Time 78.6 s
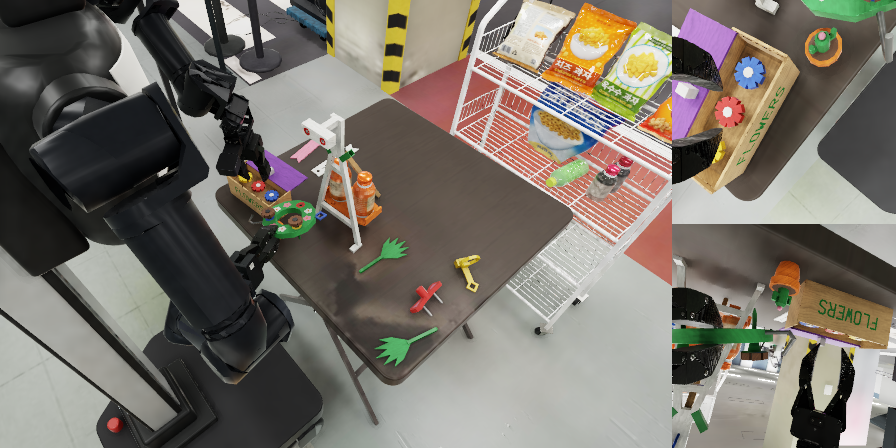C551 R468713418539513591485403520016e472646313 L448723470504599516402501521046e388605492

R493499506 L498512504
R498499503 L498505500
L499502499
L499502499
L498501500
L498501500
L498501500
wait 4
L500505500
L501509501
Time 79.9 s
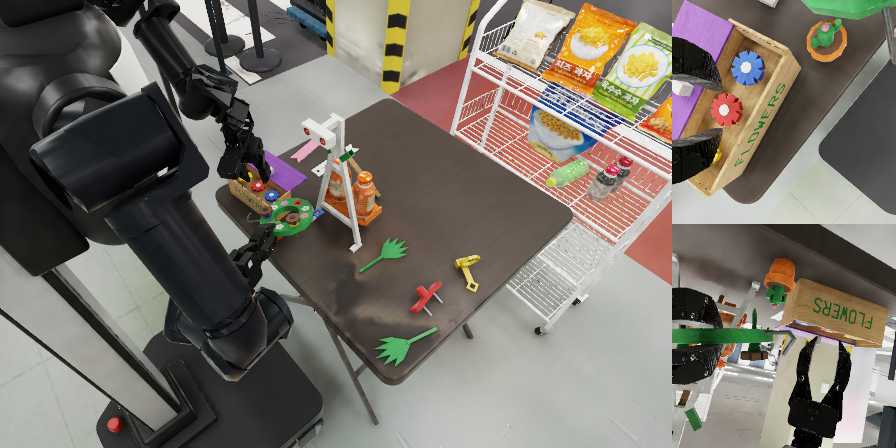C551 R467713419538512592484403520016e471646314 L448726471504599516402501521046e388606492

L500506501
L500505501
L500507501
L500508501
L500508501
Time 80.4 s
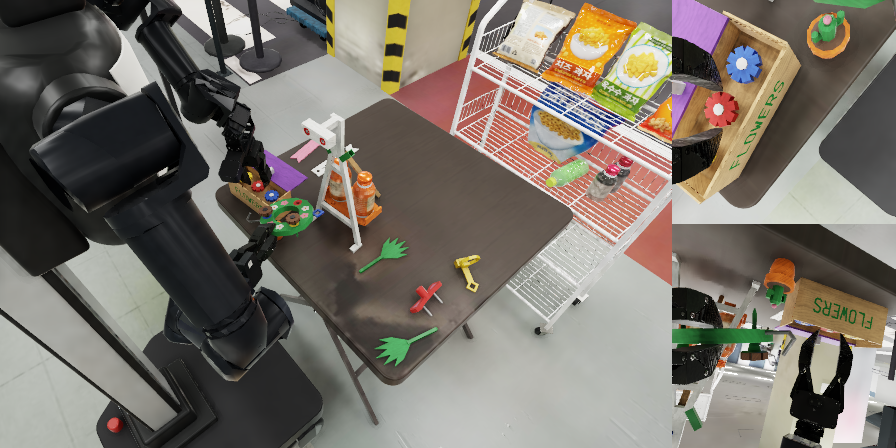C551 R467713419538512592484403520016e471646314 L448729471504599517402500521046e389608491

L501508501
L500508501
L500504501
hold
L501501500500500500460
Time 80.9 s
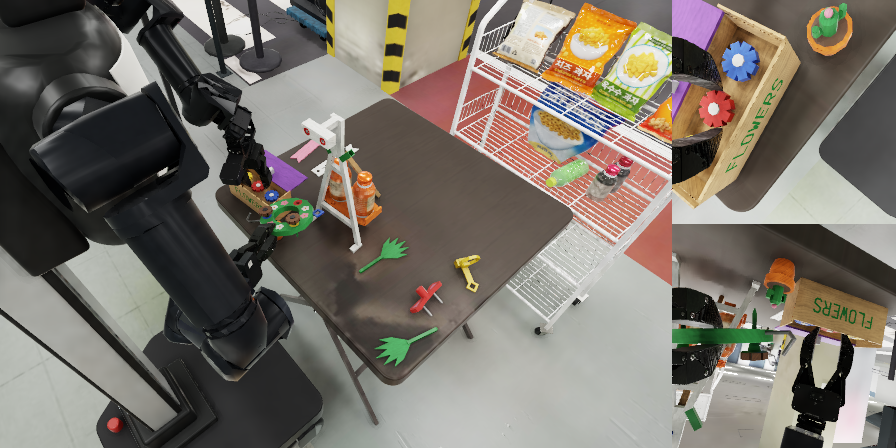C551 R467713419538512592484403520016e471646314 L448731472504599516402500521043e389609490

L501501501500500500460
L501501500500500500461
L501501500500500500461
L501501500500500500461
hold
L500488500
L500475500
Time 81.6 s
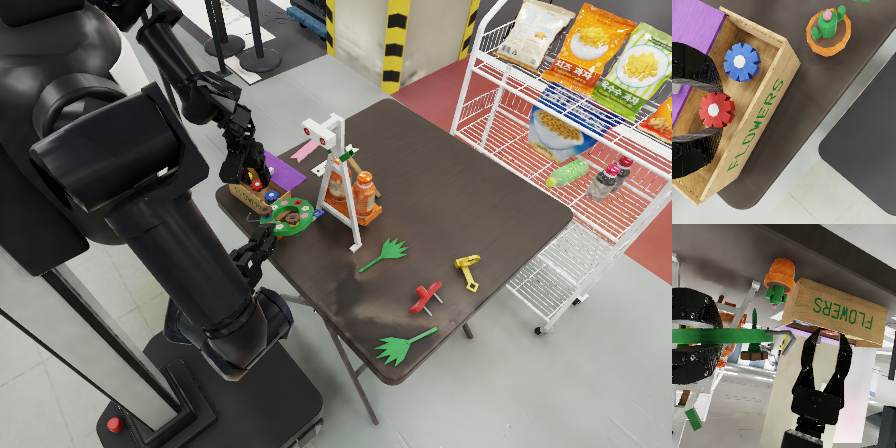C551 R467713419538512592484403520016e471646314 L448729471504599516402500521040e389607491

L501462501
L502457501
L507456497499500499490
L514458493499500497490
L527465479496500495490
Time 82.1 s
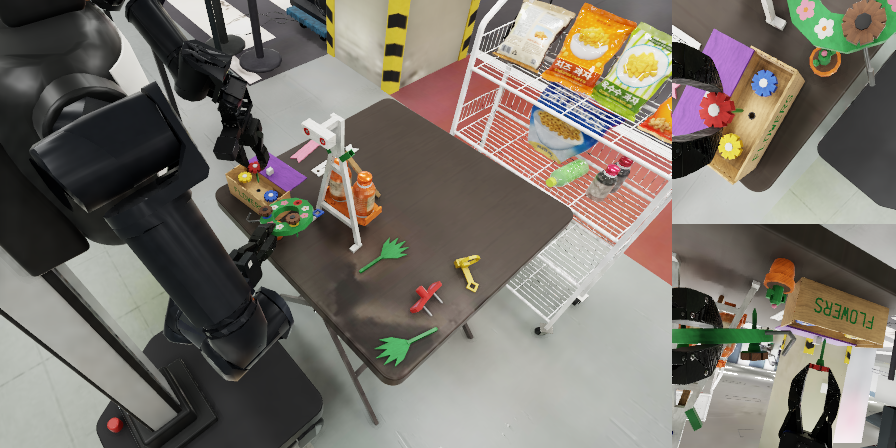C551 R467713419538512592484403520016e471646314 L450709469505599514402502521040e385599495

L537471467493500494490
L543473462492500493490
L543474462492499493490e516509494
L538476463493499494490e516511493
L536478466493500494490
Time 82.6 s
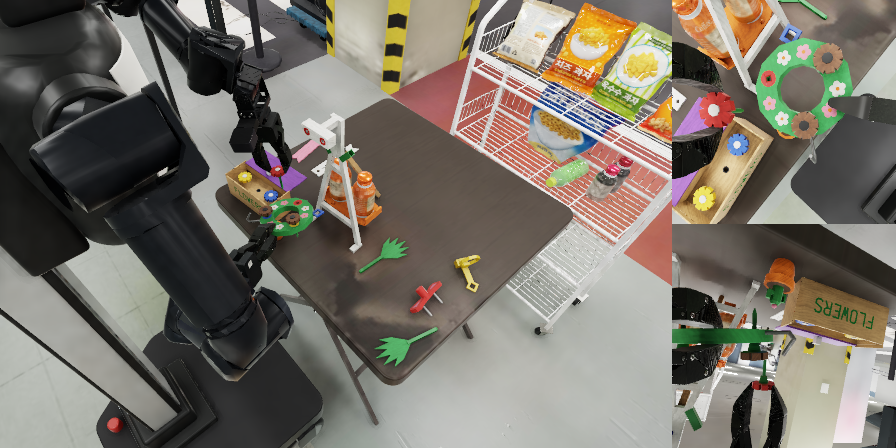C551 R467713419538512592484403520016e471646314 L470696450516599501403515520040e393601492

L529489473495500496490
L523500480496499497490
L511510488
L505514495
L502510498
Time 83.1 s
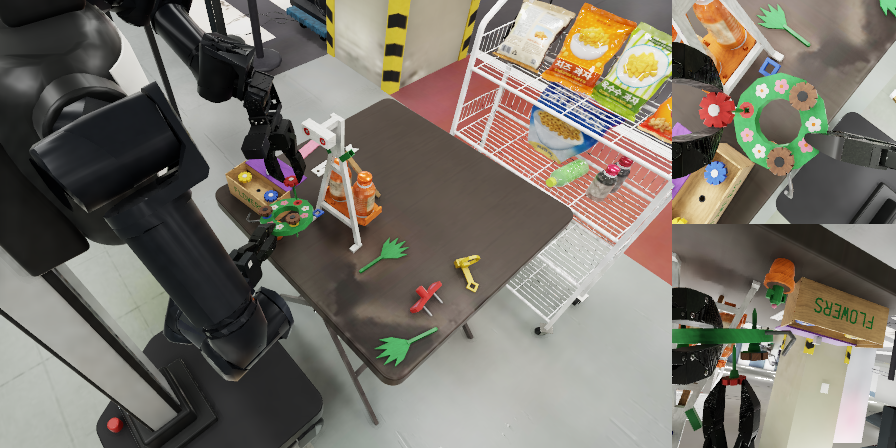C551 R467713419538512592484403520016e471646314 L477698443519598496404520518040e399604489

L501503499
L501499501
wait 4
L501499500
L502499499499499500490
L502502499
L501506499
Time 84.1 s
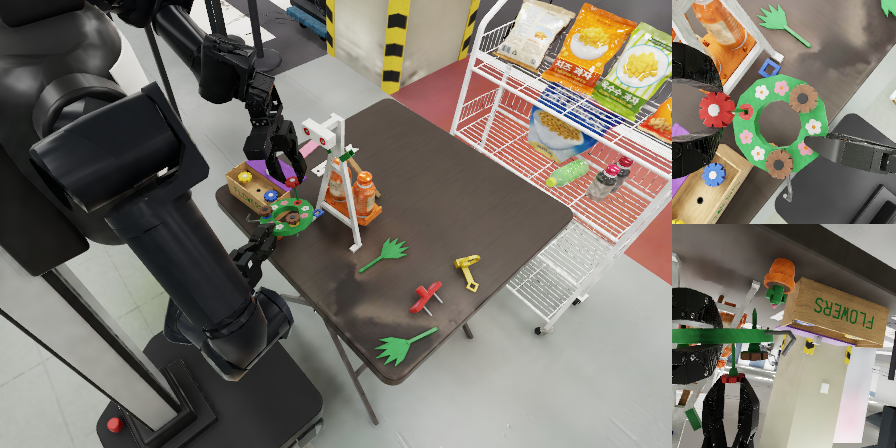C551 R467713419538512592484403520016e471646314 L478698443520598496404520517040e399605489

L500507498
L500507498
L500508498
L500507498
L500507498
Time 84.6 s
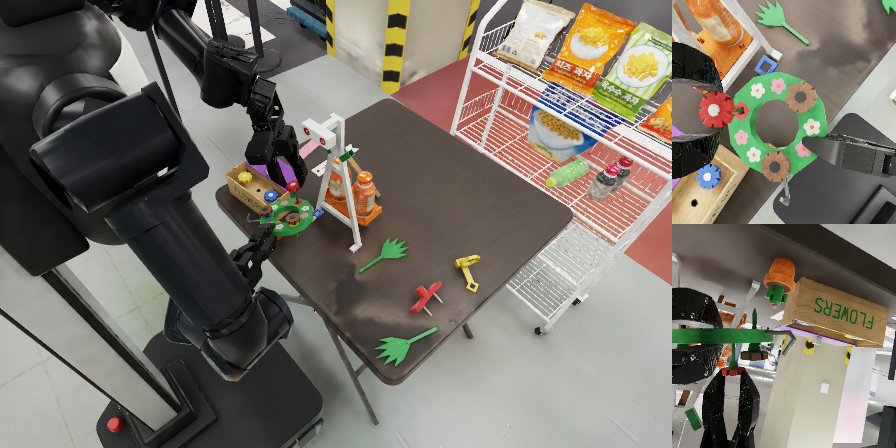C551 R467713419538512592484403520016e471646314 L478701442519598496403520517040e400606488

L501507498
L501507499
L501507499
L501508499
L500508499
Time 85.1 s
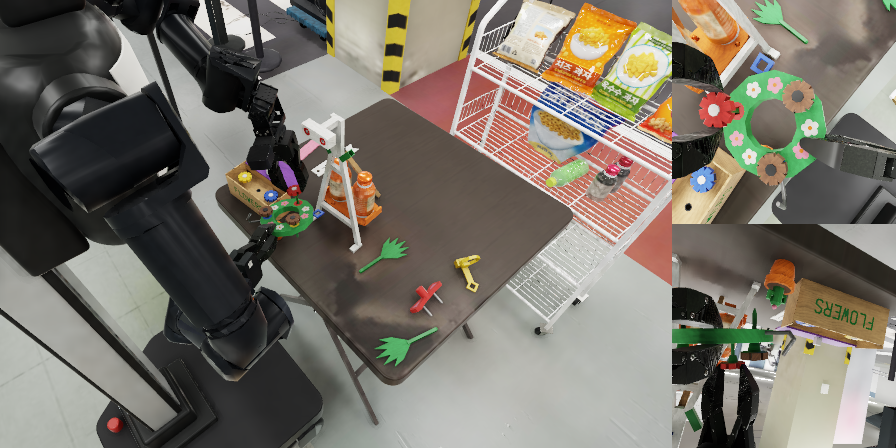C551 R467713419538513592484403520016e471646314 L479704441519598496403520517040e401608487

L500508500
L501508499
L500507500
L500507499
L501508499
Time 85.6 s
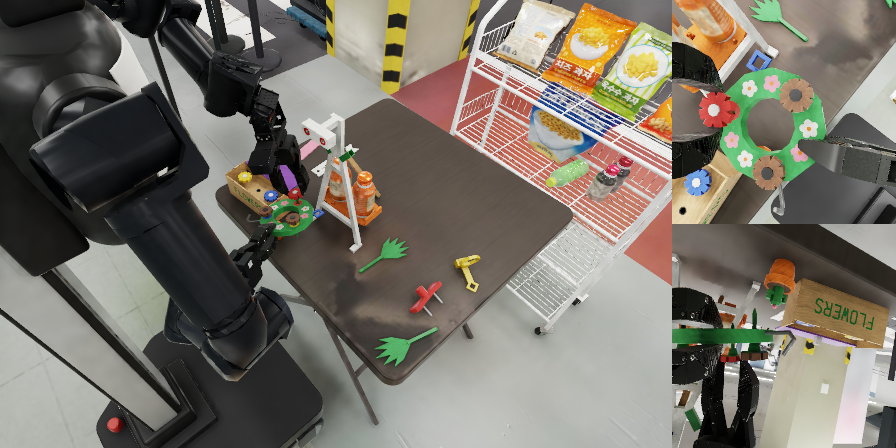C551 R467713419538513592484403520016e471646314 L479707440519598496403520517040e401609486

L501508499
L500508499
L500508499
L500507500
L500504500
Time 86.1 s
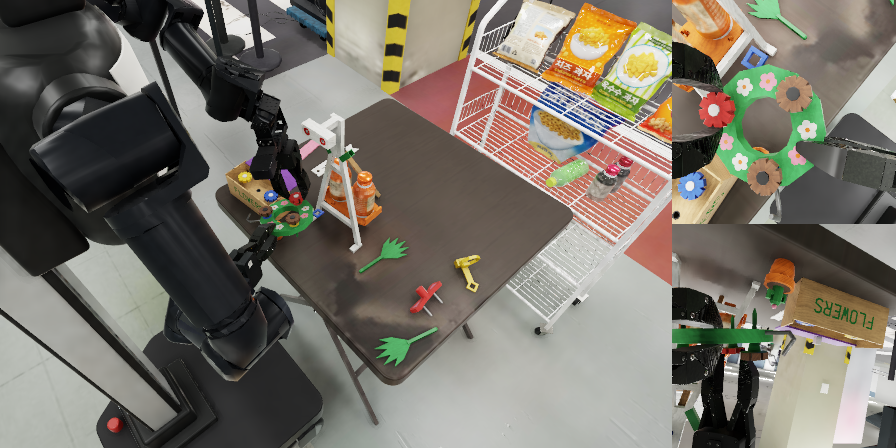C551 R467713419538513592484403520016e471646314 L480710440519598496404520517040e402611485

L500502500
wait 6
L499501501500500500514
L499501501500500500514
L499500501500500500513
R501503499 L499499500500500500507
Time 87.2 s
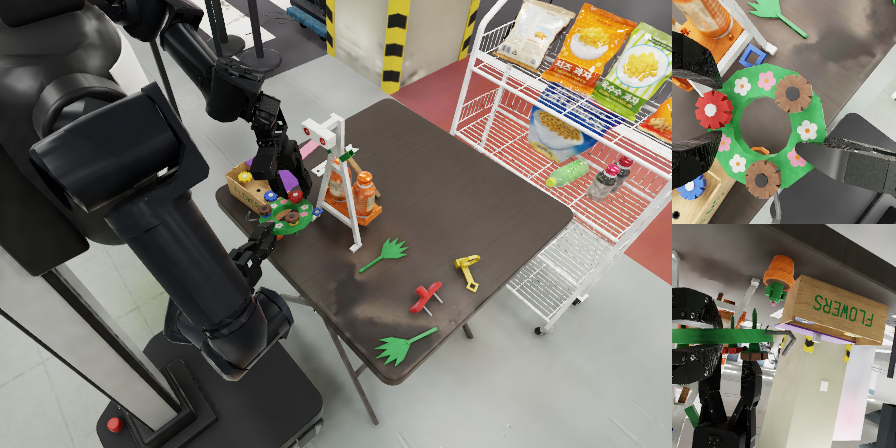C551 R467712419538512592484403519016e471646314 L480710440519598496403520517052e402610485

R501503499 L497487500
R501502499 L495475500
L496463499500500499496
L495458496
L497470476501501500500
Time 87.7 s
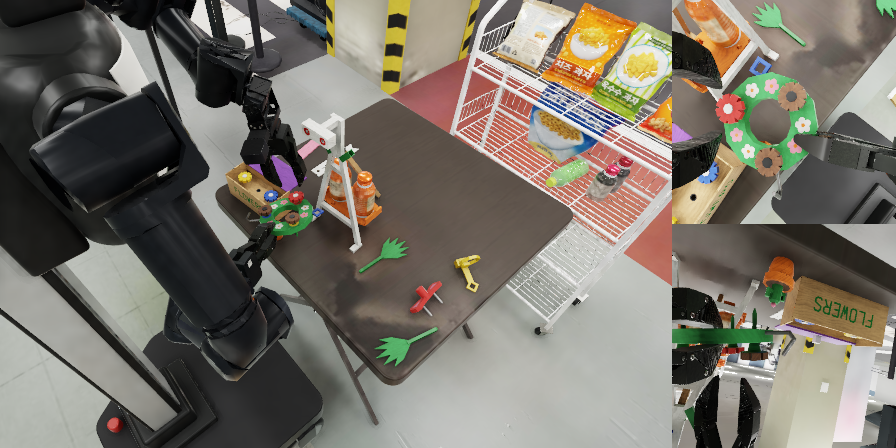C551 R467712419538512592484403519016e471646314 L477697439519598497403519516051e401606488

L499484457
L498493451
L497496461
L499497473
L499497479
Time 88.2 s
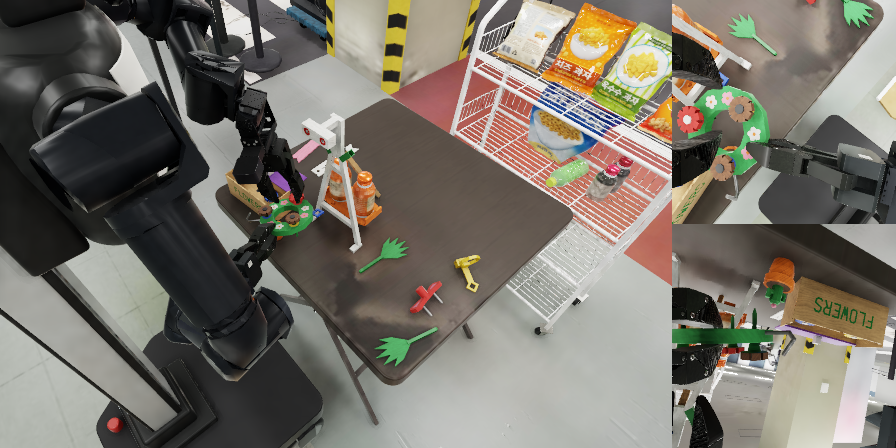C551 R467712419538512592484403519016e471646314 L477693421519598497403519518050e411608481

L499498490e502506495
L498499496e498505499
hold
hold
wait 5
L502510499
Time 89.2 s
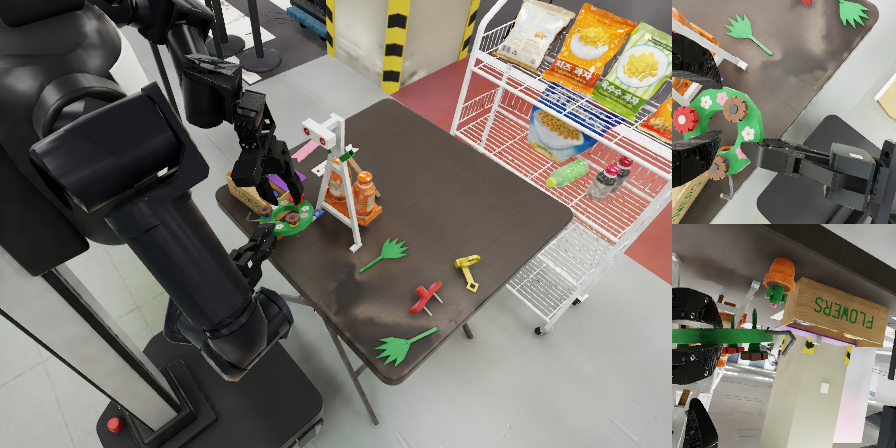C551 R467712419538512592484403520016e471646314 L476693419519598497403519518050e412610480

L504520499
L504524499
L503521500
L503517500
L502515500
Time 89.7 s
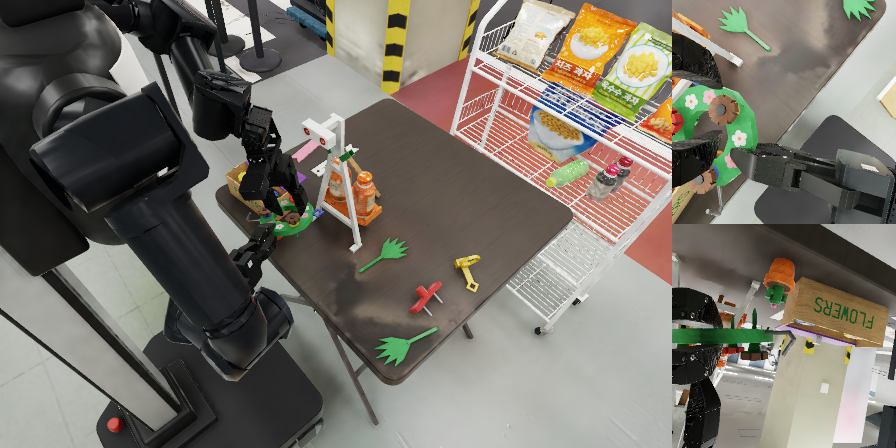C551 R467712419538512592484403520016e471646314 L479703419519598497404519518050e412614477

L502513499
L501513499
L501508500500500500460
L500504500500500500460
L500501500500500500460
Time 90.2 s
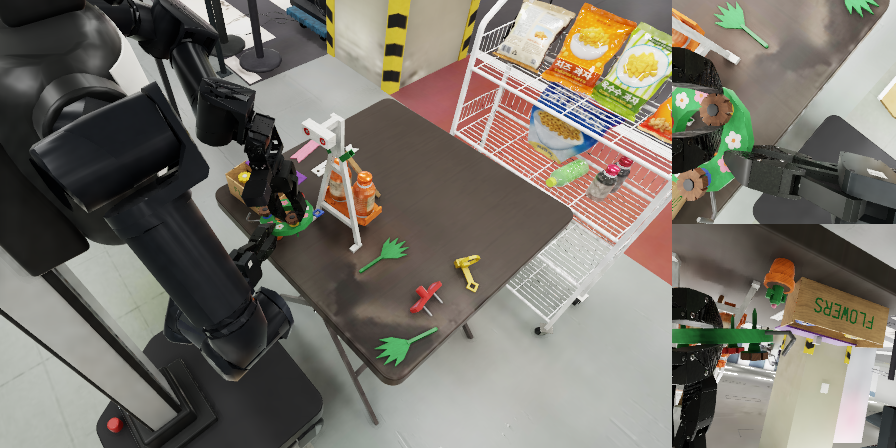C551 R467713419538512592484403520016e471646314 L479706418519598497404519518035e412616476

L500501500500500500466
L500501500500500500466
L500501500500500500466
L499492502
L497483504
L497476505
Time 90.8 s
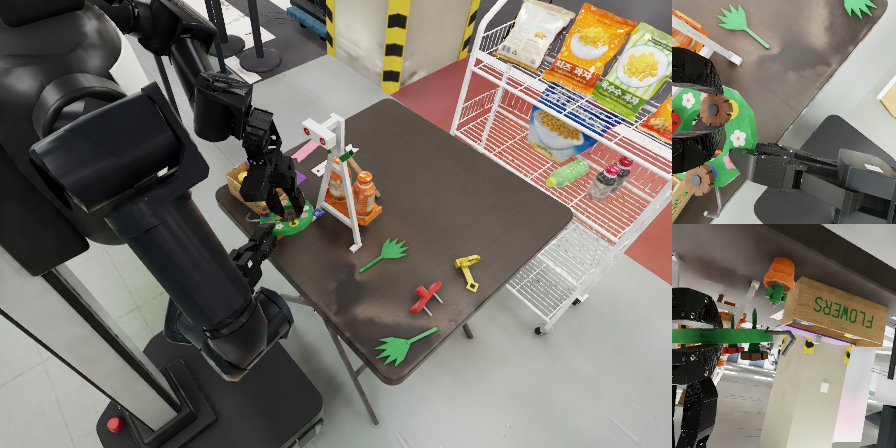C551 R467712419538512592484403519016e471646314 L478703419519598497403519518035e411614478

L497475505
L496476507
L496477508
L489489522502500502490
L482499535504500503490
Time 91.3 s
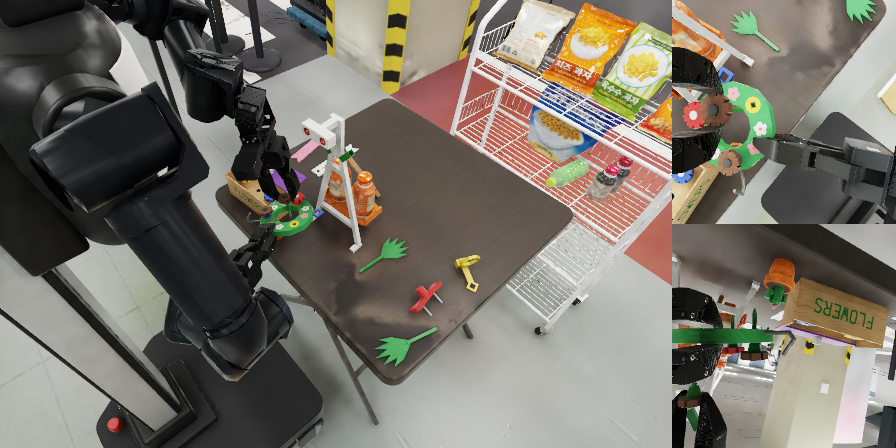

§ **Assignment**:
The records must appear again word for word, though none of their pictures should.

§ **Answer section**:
Time 78.6 s
C551 R468713418539513591485403520016e472646313 L448723470504599516402501521046e388605492

R493499506 L498512504
R498499503 L498505500
L499502499
L499502499
L498501500
L498501500
L498501500
wait 4
L500505500
L501509501
Time 79.9 s
C551 R467713419538512592484403520016e471646314 L448726471504599516402501521046e388606492

L500506501
L500505501
L500507501
L500508501
L500508501
Time 80.4 s
C551 R467713419538512592484403520016e471646314 L448729471504599517402500521046e389608491

L501508501
L500508501
L500504501
hold
L501501500500500500460
Time 80.9 s
C551 R467713419538512592484403520016e471646314 L448731472504599516402500521043e389609490

L501501501500500500460
L501501500500500500461
L501501500500500500461
L501501500500500500461
hold
L500488500
L500475500
Time 81.6 s
C551 R467713419538512592484403520016e471646314 L448729471504599516402500521040e389607491

L501462501
L502457501
L507456497499500499490
L514458493499500497490
L527465479496500495490
Time 82.1 s
C551 R467713419538512592484403520016e471646314 L450709469505599514402502521040e385599495

L537471467493500494490
L543473462492500493490
L543474462492499493490e516509494
L538476463493499494490e516511493
L536478466493500494490
Time 82.6 s
C551 R467713419538512592484403520016e471646314 L470696450516599501403515520040e393601492

L529489473495500496490
L523500480496499497490
L511510488
L505514495
L502510498
Time 83.1 s
C551 R467713419538512592484403520016e471646314 L477698443519598496404520518040e399604489

L501503499
L501499501
wait 4
L501499500
L502499499499499500490
L502502499
L501506499
Time 84.1 s
C551 R467713419538512592484403520016e471646314 L478698443520598496404520517040e399605489

L500507498
L500507498
L500508498
L500507498
L500507498
Time 84.6 s
C551 R467713419538512592484403520016e471646314 L478701442519598496403520517040e400606488

L501507498
L501507499
L501507499
L501508499
L500508499
Time 85.1 s
C551 R467713419538513592484403520016e471646314 L479704441519598496403520517040e401608487

L500508500
L501508499
L500507500
L500507499
L501508499
Time 85.6 s
C551 R467713419538513592484403520016e471646314 L479707440519598496403520517040e401609486

L501508499
L500508499
L500508499
L500507500
L500504500
Time 86.1 s
C551 R467713419538513592484403520016e471646314 L480710440519598496404520517040e402611485

L500502500
wait 6
L499501501500500500514
L499501501500500500514
L499500501500500500513
R501503499 L499499500500500500507
Time 87.2 s
C551 R467712419538512592484403519016e471646314 L480710440519598496403520517052e402610485

R501503499 L497487500
R501502499 L495475500
L496463499500500499496
L495458496
L497470476501501500500
Time 87.7 s
C551 R467712419538512592484403519016e471646314 L477697439519598497403519516051e401606488

L499484457
L498493451
L497496461
L499497473
L499497479
Time 88.2 s
C551 R467712419538512592484403519016e471646314 L477693421519598497403519518050e411608481

L499498490e502506495
L498499496e498505499
hold
hold
wait 5
L502510499
Time 89.2 s
C551 R467712419538512592484403520016e471646314 L476693419519598497403519518050e412610480

L504520499
L504524499
L503521500
L503517500
L502515500
Time 89.7 s
C551 R467712419538512592484403520016e471646314 L479703419519598497404519518050e412614477

L502513499
L501513499
L501508500500500500460
L500504500500500500460
L500501500500500500460
Time 90.2 s
C551 R467713419538512592484403520016e471646314 L479706418519598497404519518035e412616476

L500501500500500500466
L500501500500500500466
L500501500500500500466
L499492502
L497483504
L497476505
Time 90.8 s
C551 R467712419538512592484403519016e471646314 L478703419519598497403519518035e411614478

L497475505
L496476507
L496477508
L489489522502500502490
L482499535504500503490
Time 91.3 s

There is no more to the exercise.